There is no reason for any pipeline to pay a single penny of PHMSA’s user fees out of its profits any more than Walmart has to pay any portion of the sales tax it collects from its customers out of its profits – it’s a pass through. To change the user-fee collection point to distribution would more than double the number of entities through which PHMSA would collect fees, more than doubling the administrative burden of assessing and collecting the same amount of money.

Also, if some portion of user fees is collected directly from distribution operators instead of via the rates they are charged for transportation, fairness dictates that the pipelines should adjust their transportation rates to remove user fees from transportation rates.

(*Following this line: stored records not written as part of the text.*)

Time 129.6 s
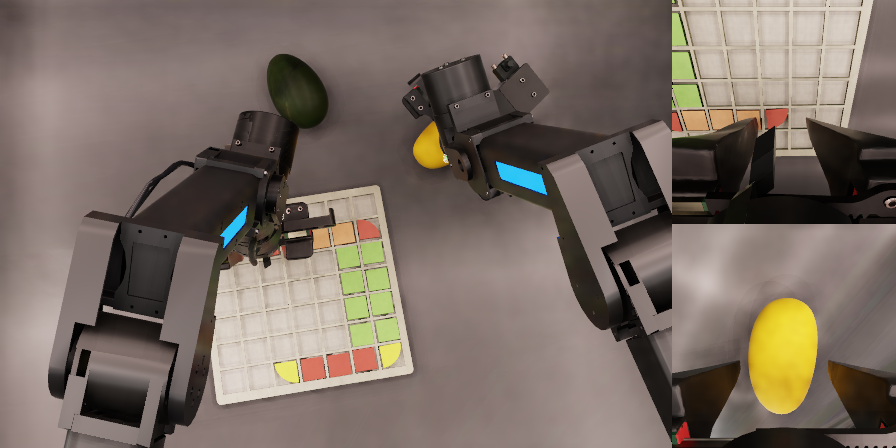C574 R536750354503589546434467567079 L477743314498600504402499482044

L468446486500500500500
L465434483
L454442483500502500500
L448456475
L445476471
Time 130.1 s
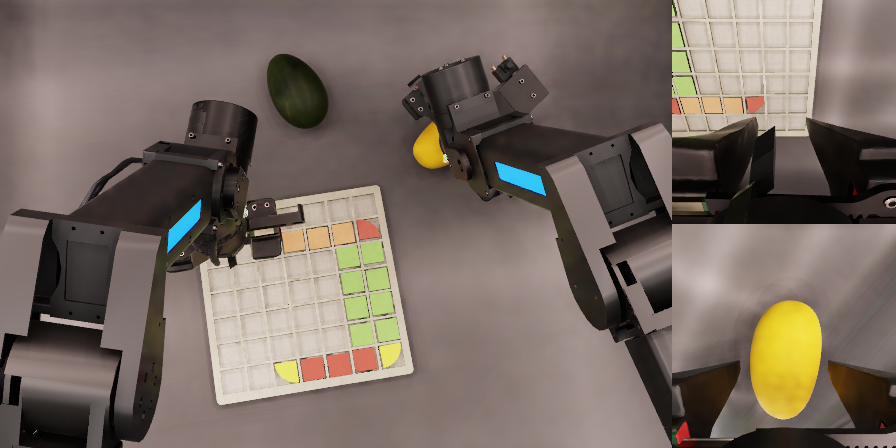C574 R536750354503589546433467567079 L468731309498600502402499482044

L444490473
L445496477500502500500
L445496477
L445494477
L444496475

APGA represents publicly owned natural gas distribution systems. There are approximately 1,000 public gas systems in 37 states and over 700 are APGA members. Publicly owned gas systems are not-for-profit, retail distribution entities owned by, and accountable to, the citizens they serve. They include municipal gas distribution systems, public utility districts, county districts, and other public agencies that have natural gas distribution facilities.

Captions:

Rich Worsinger with APGA President Bert Kalisch, left, and FERC Chairman Norman C. Bay, right.